Ainsi, il faut faire le pari que l’IA n’est pas foncièrement en opposition aux soins de santé, mais qu’elle ne doit pas être contrôlée par des intérêts étrangers aux soins. En sortant son développement du circuit marchand de la spéculation pour remettre la prise de décision de ses orientations dans les mains de celles et ceux qui sont au plus près des activités de soins, la production de l’IA pourrait correspondre à une conception radicalement différente.

Bientôt, les besoins en soins à domicile et la privatisation des services en cours depuis vingt ans s’accéléreront probablement. Les plateformes de type Uber centrées sur les soins à domicile risquent alors de devenir d’usage commun. Le discours promotionnel se fera autour des capacités algorithmiques de la prédiction des besoins, de l’optimisation des trajets et de l’établissement de prix concurrentiels. Malgré la demande, ce type de plateforme n’améliorera pas les conditions d’exercice du travail de soin. Pourtant, il sera quand même possible de trouver des personnes pour qui sortir un grand-père malade du lit ne sera « pas ennuyant » parce que cela lui permet de gagner sa vie. De quoi pourrait avoir l’air une telle plateforme si le contrôle de l’organisation du travail était laissé aux mains des bénéficiaires et des travailleuses et travailleurs au sein d’un système public ? Pourrait-elle, dans de bonnes conditions structurelles, soutenir une démarche de valorisation du reproductif ? Ces questions exigent des expérimentations pour y répondre. Pour que les technologies ne soient pas seulement au service de ceux et celles qui ont le luxe de « vivre la vie qu’ils devraient vivre », une réflexion profonde sur le temps de travail et le rapport aux tâches relationnelles s’imposera inévitablement.

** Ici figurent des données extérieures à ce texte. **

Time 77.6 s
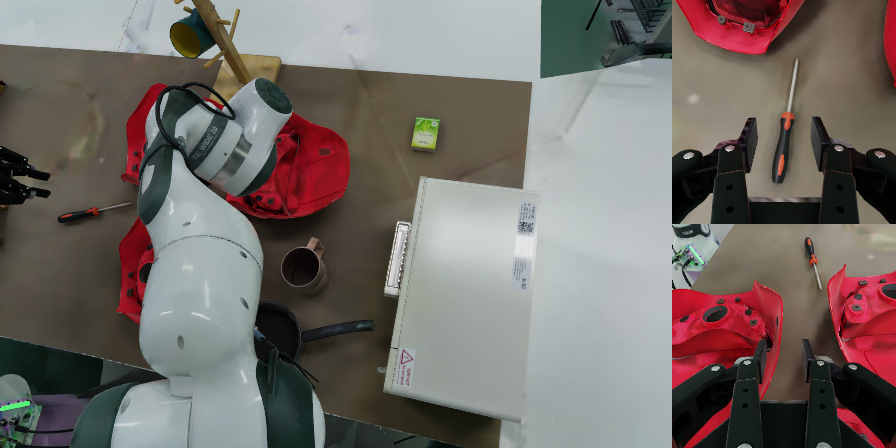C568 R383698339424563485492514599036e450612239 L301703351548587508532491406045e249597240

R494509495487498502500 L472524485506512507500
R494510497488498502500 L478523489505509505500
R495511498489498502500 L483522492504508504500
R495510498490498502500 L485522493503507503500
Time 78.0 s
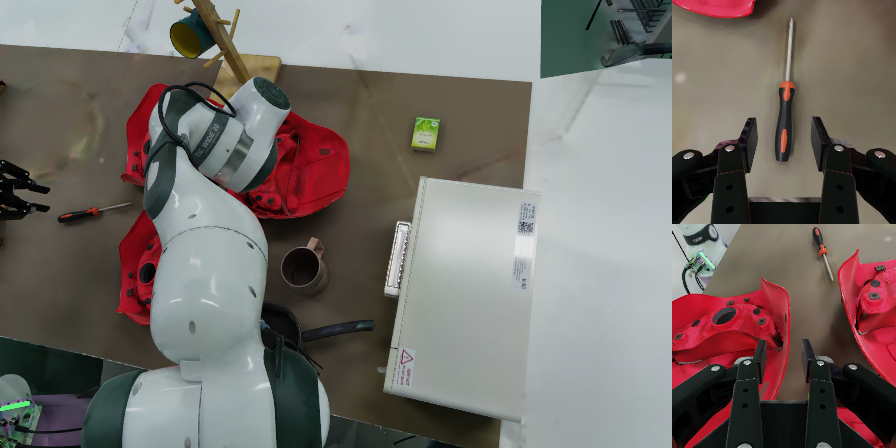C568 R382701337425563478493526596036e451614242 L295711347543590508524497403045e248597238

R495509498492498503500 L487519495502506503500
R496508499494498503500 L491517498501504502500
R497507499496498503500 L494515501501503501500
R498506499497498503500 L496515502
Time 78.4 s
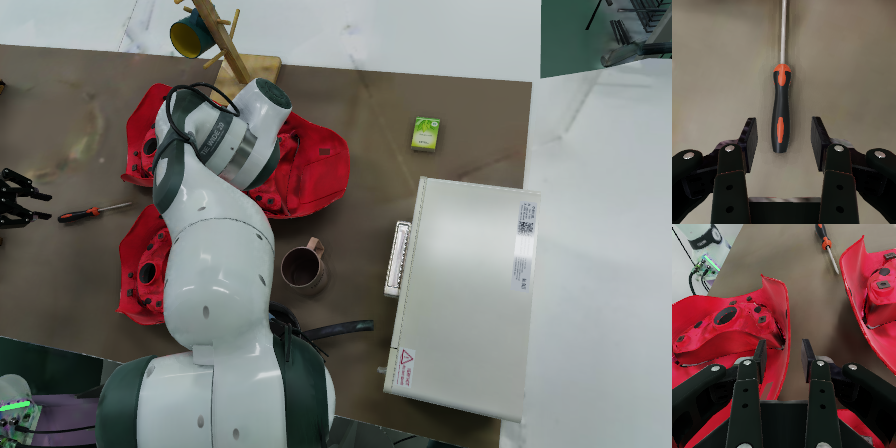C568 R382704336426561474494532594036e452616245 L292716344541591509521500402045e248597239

Par Myriam Lavoie-Moore, chercheuse à l’IRIS et professeure adjointe à l’École de communications sociales de l’Université Saint-Paul


  1. Myriam Lavoie-Moore, Portrait de l’intelligence artificielle en santé au Québec. Propositions pour un modèle d’innovation au profit des services et des soins de santé publics, Montréal, IRIS, 2023.
  2. Silvia Federici, Réenchanter le monde. Le féminisme et la politique des communs, Genève/Paris, Entremonde, 2022, p. 258.
  3. Sarah Sharma, « TaskRabbit : the gig economy and finding time to care less », dans Jeremy Wade Morris et Sarah Murray  (dir.), Appified. Culture in the Age of Apps, Ann Arbor, University of Michigan Press, 2018.
  4. Ibid.p. 64. Ma traduction.
  5. Nicole Fox et Silvia Federici, Counter-Planning from the Kitchen : Wages for Housework, a Perspective on Capital and the Left, New York, New York Wages for Housework Committee et Bristol, Falling Wall Press, 1975.
  6. Silvia Federici, Le capitalisme patriarcal, Paris, La Fabrique, 2019, p. 94.
  7. James Wright, « Inside Japan’s long experiment in automating elder care », MIT Technology Review, 9 janvier 2023.
  8. Paola Tabet, Les doigts coupés. Une anthropologie féministe, Paris, La Dispute, 2018.